Но далее: мгновениями присутствуя, личность автора неуловима. Это объясняется, во-первых, тем, что действительность, рисуемая Чеховым, сама уже заключает, как говорилось, некоторую оценку жизни: значит, оценка автора может удовлетворяться, совпадая, а не создавая нечто новое, прямо для себя служебное в плоти художественного произведения. Неуловимость мгновениями данной личности Чехова обусловлена и тем, что его психологизм заключает родовые, повторные моменты психической жизни: изображая индивидуальное, неповторяющееся в психическом, автор может совпасть лишь с отдельными из них, вполне разнородных; или же он должен оголить свою тенденциозность, небезразличность; Чехов же, изображая родовое в родственной ему душе, может легче удовлетворять своей небезразличности, совпадая с этими родовыми переживаниями.
Вследствие сказанного субъективность Чехова может не только быть неуловима для читателя, но и не оформлена в сознании самого Чехова.
Отмеченное прерывистое и неуловимое присутствие личности автора в художественно-интуитивном восприятии читателя неразрывно сливается с основной объективностью Чехова.
XII
Как же относится развитое в этой статье понимание Чехова к наличному в критической литературе взгляду на него? Отношение это в основном ясное и естественное: главного в нем я не отрицаю, но иду дальше самоочевидного; не принимаю противоречивого и слишком формальное наполняю определенным содержанием. Об этом говорилось уже в самом начале статьи; теперь остановлюсь на статьях г-на Овсянико-Куликовского и г-на Булгакова [82]. Оба они сходятся в том, что Чехов изображает психику среднего человека. Приятно совпасть с таким выдающимся критиком, как Овсянико-Куликовский. Но, с одной стороны, — я считаю, что средняя психика есть хотя и главное, но не исчерпывающее содержание новаторского психологизма Чехова (есть моменты общепсихологические); с другой стороны — нужно наполнить понятие среднего человека определенным содержанием, чтобы идти в психологических замечаниях дальше тавтологий; нужно, расчлененно и полно анализируя произведения Чехова как живые сложные целые, действительно показать, а не только утверждать, что Чехов — художник средней психики.

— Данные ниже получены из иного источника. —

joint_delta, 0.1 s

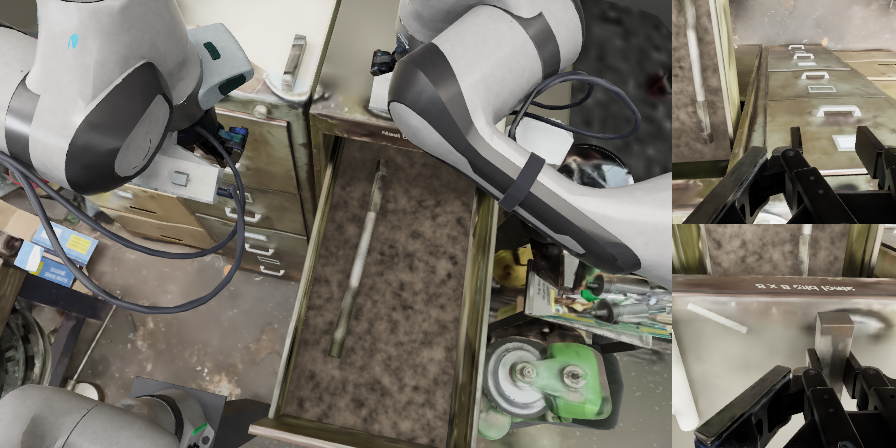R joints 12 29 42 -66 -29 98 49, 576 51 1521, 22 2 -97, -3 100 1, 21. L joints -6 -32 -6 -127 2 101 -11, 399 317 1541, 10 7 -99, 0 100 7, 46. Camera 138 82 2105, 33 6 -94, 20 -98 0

Ни г-н Овсянико-Куликовский, ни г-н Булгаков этого не делают в сколько-нибудь достаточных размерах. Этот основной пробел в настоящей статье заполнен психологическим анализом первой части (3 вида психических несоответствий и др.).
Г-н Булгаков идет дальше г-на Овсянико-Куликовского в своей характеристике Чехова; он указывает какую-то основную попорченность средней психики по его произведениям и считает это содержанием специфического пессимизма Чехова, не определяя сколько-нибудь полно содержание этой попор- ченности.
Прежде всего, как уже было сказано, в психологизме Чехова есть безразличное с оценочной точки зрения, которое, объединяясь с отрицательными моментами в один жизненный миг, дает Чехову ощущение изображаемой психологической правды вообще, усиливает объективизм его, все доказательства которого имеют силу и в данную минуту.
Затем, выше была принята также неполная сознательность Чехова. Она делает, при сложности литературного приема Чехова (коллективная типизация), то, что ясно сознано Чеховым как объект изображения, лишь интеллигенция России 80-х годов. А тут, конечно, не может быть места для пессимизма: ни одно конкретное общественное состояние не может быть, конечно, логическим основанием пессимизма (являясь в то же время могучим психологическим основанием его).
Наконец, сам тезис г-на Булгакова — Чехов изображает психику среднего человека — скорее, довод contra пессимизма Чехова. Если и признается попорченность этой психики, то для пессимистического вывода нужно, по крайней мере, принять, что эта психика недоступна развитию. Но такого признания в произведениях Чехова нельзя найти. Если что-нибудь есть в этом отношении, то скорее обратное. А именно: если на долю Чехова относить слова его героев о том, что «через 200 лет жизнь будет такая прекрасная, изящная», то из этого следует вера в излечимость средней психики, главного элемента этой жизни.